Sept ans après l'entrée en application du RGPD, la CNIL établit un bilan des effets du respect des exigences de sécurité imposées par le RGPD. Si les débats autour du RGPD ont souvent mis en avant les coûts de mise en conformité pour les entreprises, la CNIL propose aujourd'hui une analyse originale et chiffrée de ses bénéfices, en particulier sous l'angle de la cybersécurité.
Le RGPD, un levier d'investissement en cybersécurité
Dans l'économie numérique, l'investissement en cybersécurité constitue une décision stratégique, généralement arbitrée en fonction de son coût et du risque perçu de cyberattaque. Toutefois, ce raisonnement purement individuel ne prend pas toujours en compte les effets collatéraux, qu'ils soient positifs ou négatifs, de ces choix sur l'ensemble de la société. En économie, on parle alors d'externalités.
Trois types d'externalités identifiées par la CNIL
L'analyse de la CNIL distingue trois grandes catégories d'externalités en matière de cybersécurité.
1. Les externalités entre
entreprises
La sécurité d'une entreprise
bénéficie également à ses partenaires,
sous-traitants et parfois même à ses concurrents. Par
exemple, un sous-traitant faiblement sécurisé expose
indirectement les données de ses donneurs d'ordre. De la
même manière, un secteur fortement
sécurisé limite la propagation de cyberattaques,
créant un effet d'«immunité
collective» numérique. Toutefois, les entreprises ont
peu d'intérêt à investir pour
sécuriser leurs concurrents, ce qui limite naturellement les
efforts spontanés en la matière.
2. Les externalités vis-à-vis des
cybercriminels
Le sous-investissement en cybersécurité alimente
directement la rentabilité du cybercrime, notamment des
rançongiciels. Plus les attaques réussissent, plus
les cybercriminels peuvent exiger des rançons
élevées, créant ainsi un cercle vicieux qui
alimente la fréquence et la gravité des attaques.
3. Les externalités vis-à-vis des clients
et utilisateurs
Les victimes ultimes des failles de sécurité sont
souvent les individus dont les données sont compromises
(usurpation d'identité, hameçonnage, fraude,
etc.).
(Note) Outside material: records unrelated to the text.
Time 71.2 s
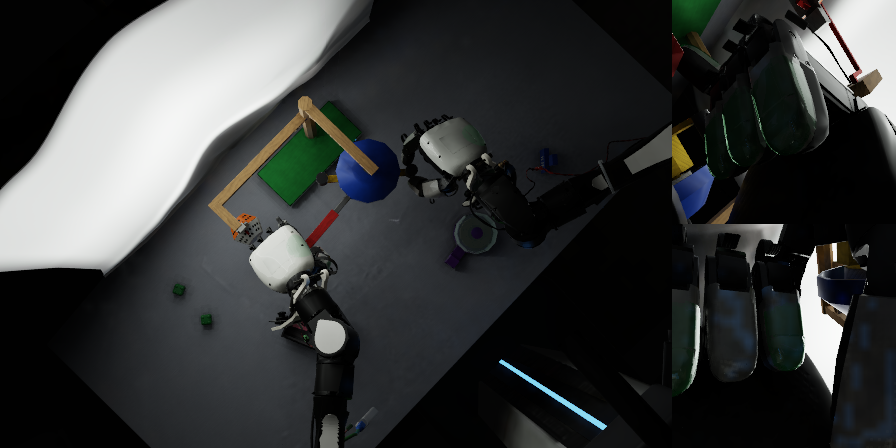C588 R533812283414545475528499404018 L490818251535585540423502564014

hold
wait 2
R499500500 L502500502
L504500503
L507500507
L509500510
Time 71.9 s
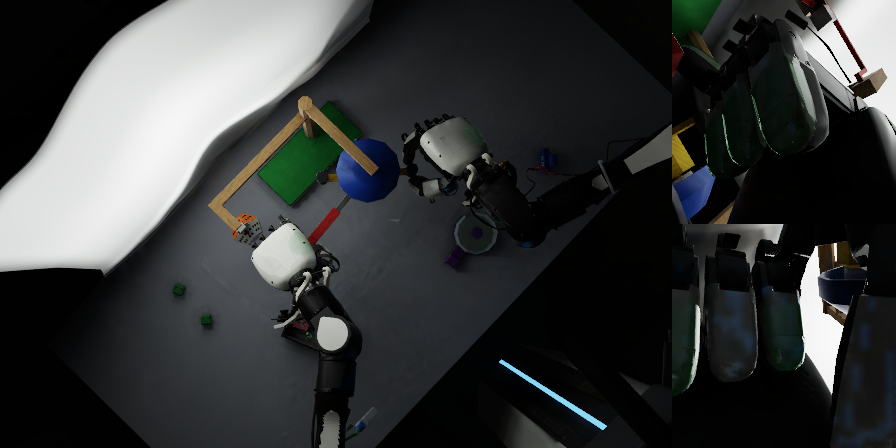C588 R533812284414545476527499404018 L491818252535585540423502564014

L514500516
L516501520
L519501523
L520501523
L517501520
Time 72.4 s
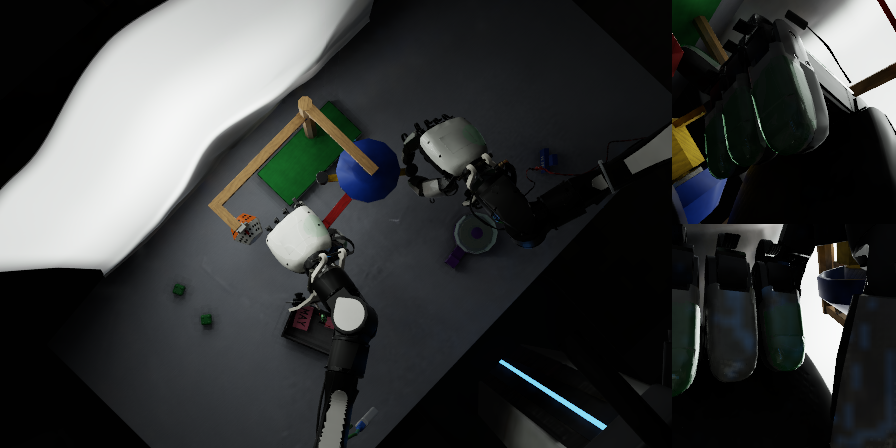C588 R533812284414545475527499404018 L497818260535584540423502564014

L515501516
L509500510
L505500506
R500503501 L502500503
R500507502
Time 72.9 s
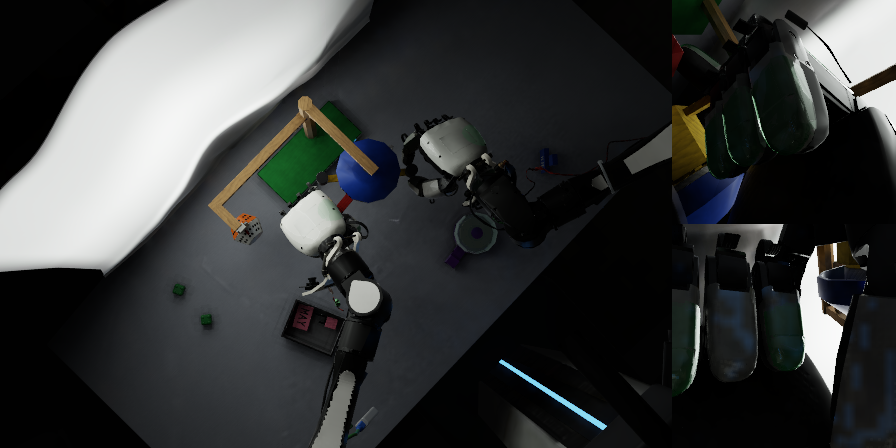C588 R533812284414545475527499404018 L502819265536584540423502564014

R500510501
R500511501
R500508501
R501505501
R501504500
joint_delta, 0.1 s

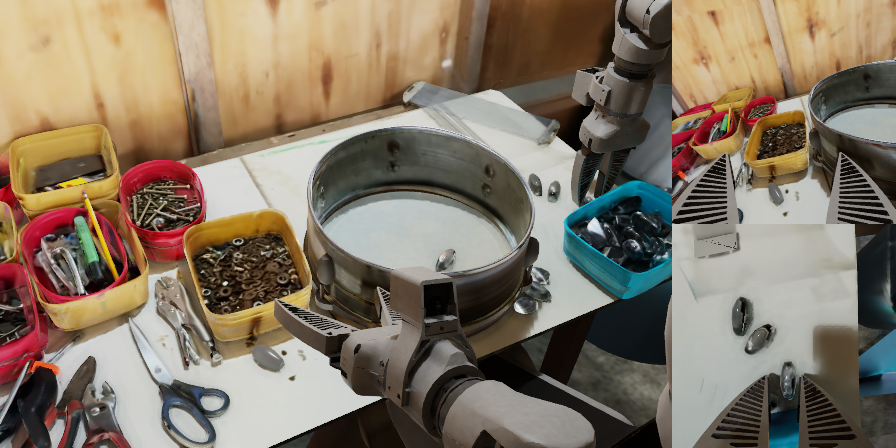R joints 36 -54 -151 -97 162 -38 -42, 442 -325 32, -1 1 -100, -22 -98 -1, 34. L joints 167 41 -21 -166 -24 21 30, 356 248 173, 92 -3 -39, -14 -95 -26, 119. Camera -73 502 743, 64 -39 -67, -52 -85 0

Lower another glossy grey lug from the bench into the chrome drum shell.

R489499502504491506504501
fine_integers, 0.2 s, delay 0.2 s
En l'absence de cadre juridique, les entreprises
pourraient être tentées de dissimuler ces violations
pour préserver leur réputation, privant ainsi les
personnes concernées des moyens de se prémunir contre
de nouvelles attaques.
Le RGPD, en rendant la notification obligatoire auprès des autorités et des personnes concernées (articles 33 et 34), réduit cette opacité et responsabilise les entreprises, tout en permettant une meilleure protection des personnes physiques.
Une première quantification des bénéfices: jusqu'à 219 millions d'euros de préjudices évités
L'étude de la CNIL fournit un éclairage chiffré intéressant sur l'impact positif du RGPD, notamment en matière d'usurpation d'identité:
- depuis l'entrée en vigueur du RGPD, la notification des violations de données aurait permis de réduire de 2,5% à 6,1% les cas d'usurpation d'identité en France;
- ce recul représenterait entre 90 et 219 millions d'euros de pertes évitées pour l'économie française depuis 2018;
- sur le plan européen, le gain serait compris entre 585 millions et 1,4 milliard d'euros;
- 82% de ces gains profiteraient directement aux entreprises, notamment via le maintien de la confiance des consommateurs dans l'économie numérique.
Un potentiel encore sous-estimé
La CNIL souligne que ces résultats ne représentent qu'une fraction des bénéfices globaux du RGPD en matière de cybersécurité. L'étude ne porte ici que sur l'usurpation d'identité et sur les effets directs des obligations de notification. Il conviendrait d'étendre ces analyses aux autres dimensions du cybercrime: rançongiciels, botnets, logiciels malveillants, etc.
L'étude met ainsi en évidence le rôle systémique du RGPD, non seulement comme texte protecteur des libertés individuelles, mais aussi comme vecteur d'un écosystème numérique plus sûr et économiquement plus stable. Elle illustre enfin le fait que le respect des obligations réglementaires peut également s'avérer être un investissement rentable pour les entreprises.
Enjeux pratiques pour les entreprises
Pour les entreprises, cette analyse de la CNIL rappelle plusieurs enjeux clés:
- la conformité au RGPD est un levier de sécurisation de leurs propres actifs numériques;
- le non-respect des obligations de notification expose à des sanctions et à des pertes de confiance durables;
- la cybersécurité doit être pensée non seulement comme une dépense de conformité, mais comme un facteur de compétitivité et de résilience.